THE TROUGH OF (INSTA) FEEDS!
- Hayley Gibbs: Hayley Gibbs is a UK-based artist working in stone; her work is gorgeous and the feed is wonderful succession of beautiful carvings, but I am also including her because she made this year’s Tiny Awards trophy and it was SO BEAUTIFUL and Hayley was an absolute pleasure to work with, and if you ever want something in stone commissioning then I can recommend her unreservedly she is ace and her technique is glorious.
- Paperholm: Charles Young is an Edinburgh-based artist who makes very small papercraft works, buildings and towers and turrets and the like, which are exactly as cute as you might imagine (‘cute’ sounds like I am damning it with faint praise; I promise I’m not).
- Yudho XYX: Pixel art which is exactly at that sweetspot between INCREDIBLY COOL and INCREDIBLY-UNCOOL, and as such is therefore ULTIMATE COOL (I don’t make the rules, that’s just how it works, sorry).
- Dirty Brum: Former Editor Paul alerted me to this, and he is right that it’s a wonderful collection of images of vaguely-liminal-feeling spaces around Birmingham, a place which, if the Brummies will forgive me, already feels pretty fcuking liminal as it is.

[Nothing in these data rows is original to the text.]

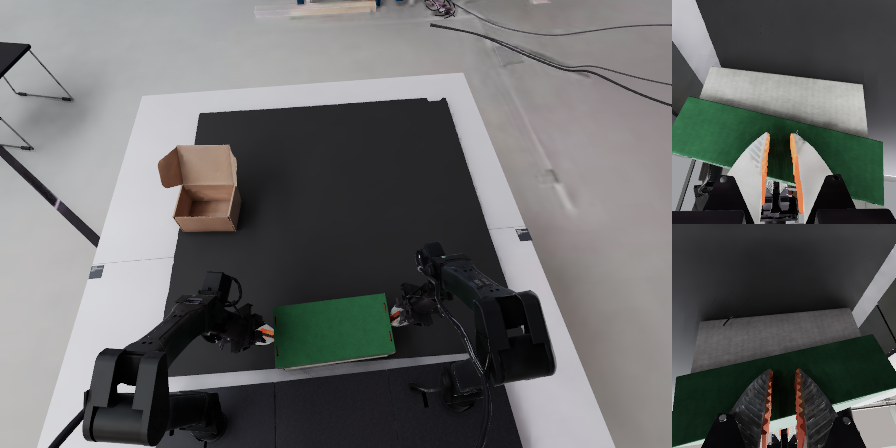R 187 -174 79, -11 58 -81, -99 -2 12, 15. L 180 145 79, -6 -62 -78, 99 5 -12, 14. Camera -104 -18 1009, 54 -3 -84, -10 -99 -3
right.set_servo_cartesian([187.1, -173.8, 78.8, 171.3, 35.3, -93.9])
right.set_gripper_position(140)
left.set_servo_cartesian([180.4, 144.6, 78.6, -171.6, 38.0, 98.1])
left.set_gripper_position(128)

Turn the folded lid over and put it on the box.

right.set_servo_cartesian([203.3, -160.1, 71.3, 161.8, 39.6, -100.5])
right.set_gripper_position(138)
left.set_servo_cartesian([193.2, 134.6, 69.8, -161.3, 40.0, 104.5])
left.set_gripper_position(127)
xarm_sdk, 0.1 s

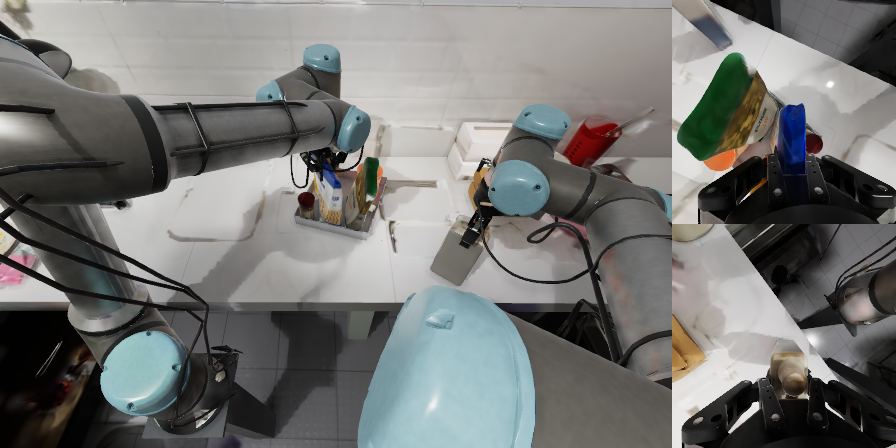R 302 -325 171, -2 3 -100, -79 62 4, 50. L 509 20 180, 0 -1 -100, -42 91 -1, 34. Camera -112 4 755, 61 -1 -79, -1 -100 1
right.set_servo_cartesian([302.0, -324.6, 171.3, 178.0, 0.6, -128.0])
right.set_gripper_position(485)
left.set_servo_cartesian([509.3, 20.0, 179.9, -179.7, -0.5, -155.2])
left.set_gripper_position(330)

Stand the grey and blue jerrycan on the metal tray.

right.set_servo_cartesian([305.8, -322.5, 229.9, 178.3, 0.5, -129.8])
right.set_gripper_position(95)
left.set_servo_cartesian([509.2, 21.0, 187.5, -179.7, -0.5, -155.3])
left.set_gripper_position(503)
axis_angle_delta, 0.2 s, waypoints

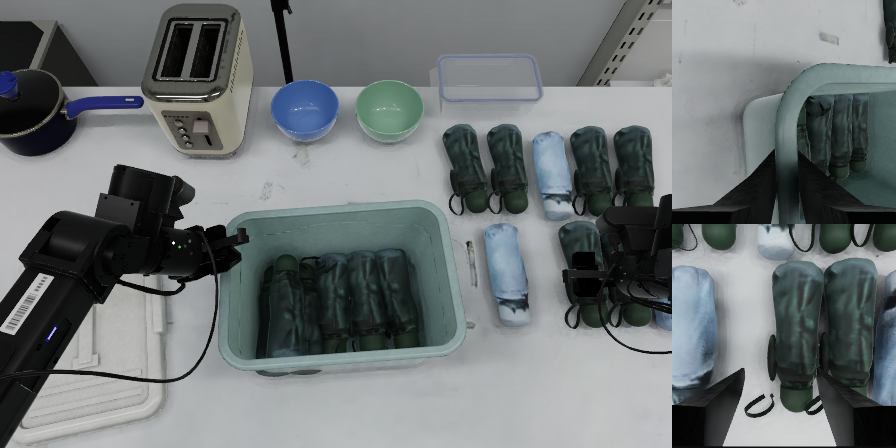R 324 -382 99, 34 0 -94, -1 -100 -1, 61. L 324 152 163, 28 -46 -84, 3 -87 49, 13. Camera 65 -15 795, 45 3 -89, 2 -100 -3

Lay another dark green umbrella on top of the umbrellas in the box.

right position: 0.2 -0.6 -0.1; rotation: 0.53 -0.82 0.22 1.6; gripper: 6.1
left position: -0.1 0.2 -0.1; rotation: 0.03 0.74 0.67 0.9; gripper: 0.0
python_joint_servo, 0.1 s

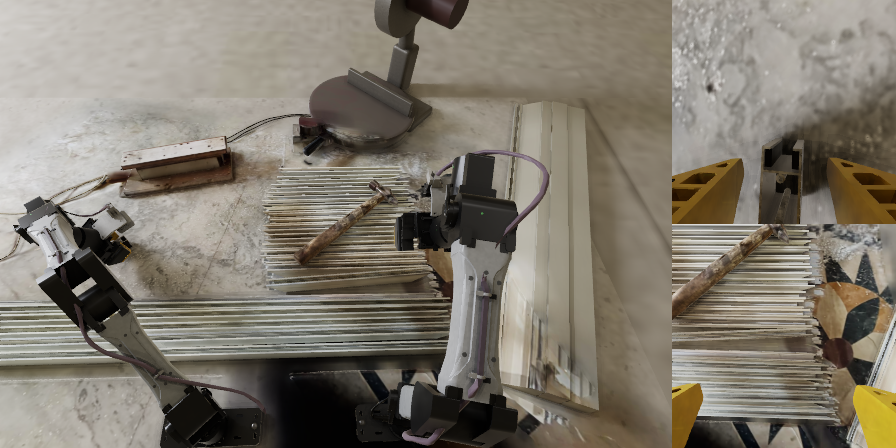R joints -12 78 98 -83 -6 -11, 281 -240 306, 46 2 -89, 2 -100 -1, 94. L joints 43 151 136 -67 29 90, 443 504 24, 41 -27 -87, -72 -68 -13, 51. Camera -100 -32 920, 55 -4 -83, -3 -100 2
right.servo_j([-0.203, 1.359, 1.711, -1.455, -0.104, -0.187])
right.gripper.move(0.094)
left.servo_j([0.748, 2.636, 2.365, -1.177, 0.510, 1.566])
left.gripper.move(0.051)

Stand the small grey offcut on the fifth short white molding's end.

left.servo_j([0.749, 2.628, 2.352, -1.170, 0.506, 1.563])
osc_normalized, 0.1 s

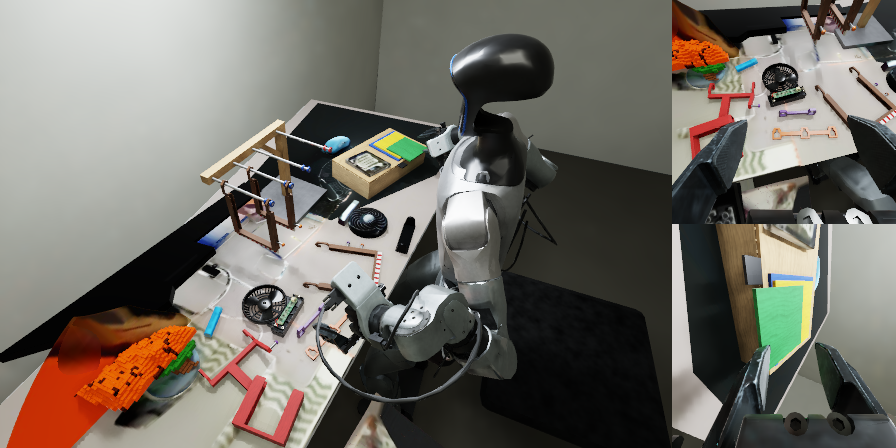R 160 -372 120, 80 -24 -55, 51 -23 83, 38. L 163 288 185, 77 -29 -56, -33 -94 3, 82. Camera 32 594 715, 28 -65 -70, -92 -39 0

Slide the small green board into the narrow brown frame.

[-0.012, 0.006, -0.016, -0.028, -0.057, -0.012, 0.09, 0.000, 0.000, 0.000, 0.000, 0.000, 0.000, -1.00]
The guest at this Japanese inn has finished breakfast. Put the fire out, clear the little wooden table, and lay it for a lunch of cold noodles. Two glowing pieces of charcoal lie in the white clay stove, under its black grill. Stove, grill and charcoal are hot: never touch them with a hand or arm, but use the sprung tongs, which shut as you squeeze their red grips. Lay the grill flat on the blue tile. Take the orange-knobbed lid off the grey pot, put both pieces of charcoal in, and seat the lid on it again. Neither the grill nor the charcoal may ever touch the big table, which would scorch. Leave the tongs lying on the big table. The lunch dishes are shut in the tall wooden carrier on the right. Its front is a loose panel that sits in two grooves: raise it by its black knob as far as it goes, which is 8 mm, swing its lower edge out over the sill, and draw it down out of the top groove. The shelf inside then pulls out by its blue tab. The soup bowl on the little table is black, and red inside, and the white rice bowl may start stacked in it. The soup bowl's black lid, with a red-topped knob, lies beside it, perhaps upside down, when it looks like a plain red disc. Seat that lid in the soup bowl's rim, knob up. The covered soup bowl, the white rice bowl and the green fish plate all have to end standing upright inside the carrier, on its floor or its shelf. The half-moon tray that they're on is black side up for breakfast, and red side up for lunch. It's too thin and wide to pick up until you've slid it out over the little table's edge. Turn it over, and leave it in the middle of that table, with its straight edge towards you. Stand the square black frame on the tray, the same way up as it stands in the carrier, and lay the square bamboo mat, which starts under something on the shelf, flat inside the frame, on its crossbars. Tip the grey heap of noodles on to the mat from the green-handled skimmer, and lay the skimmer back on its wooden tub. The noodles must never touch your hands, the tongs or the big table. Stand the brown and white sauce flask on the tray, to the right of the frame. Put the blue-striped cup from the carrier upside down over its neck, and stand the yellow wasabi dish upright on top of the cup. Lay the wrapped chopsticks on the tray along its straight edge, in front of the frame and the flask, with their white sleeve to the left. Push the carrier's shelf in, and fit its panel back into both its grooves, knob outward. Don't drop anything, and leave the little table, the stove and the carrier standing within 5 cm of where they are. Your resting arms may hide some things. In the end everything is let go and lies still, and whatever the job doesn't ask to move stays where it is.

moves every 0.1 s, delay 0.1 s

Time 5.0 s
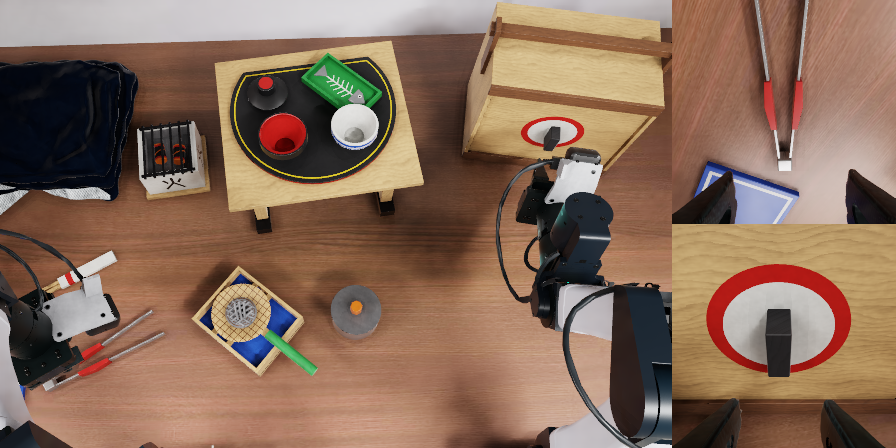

LONG THINGS THAT ARE LONG!
- Some Epstein Things: I know, I know, it’s a US thing and we should leave it over there where it belongs (sorry, Americans, but that is how quite a lot of us feel about you, I hope you don’t take it personally), but, equally, as I mentioned at the top it’s worth taking a look at the fallout from this because it’s quite illustrative of How The World Works For So Many People In So Many Places and, well, because if you think that we’re not all basically linked into this same web then you really haven’t been paying attention to anything over the past decade or more. The link is to Ryan in Garbage Day doing an excellent job of rounding up the contours of US power that have been revealed by the US document drop, how it ended up spinning out into last week’s memetic fellatio tsunami (a phrase I genuinely wasn’t expecting to type as little as three seconds ago, the brain is truly an amazing thing!), and some of the wider links to the right wing influence network comprising ‘Tommy Robinson’ et al. Look, if you can read this and still not think ‘hm, wow, there sure are a lot of very rich people seemingly working quite hard to aid and abet both other rich people and some really awful ideas, maybe I should bear that in mind I hear someone talking about ‘the people’s voice’ and ‘organic political movements’ and maybe, just maybe, all of this is the real version of the buillsh1t the right has been peddling about Soros for an age?’ then, well, I don’t really know what to do with you. As an aside, Ryan doesn’t need the plugs but this is yet another example of why he is honestly one of the best writers about The Now writing anywhere in the English language – like, I don’t think anyone else quite has the same overview and cultural understanding as he does around globalised right wing movements and the weaponisation of web culture. SEE ALSO this superb piece of reporting about the truth behind the recent ‘GenZ’ protests in Mexico, which is insight I have seen literally nowhere else in the media and which is sort-of impossible to have without being as (with love) internet-brained as Ryan is.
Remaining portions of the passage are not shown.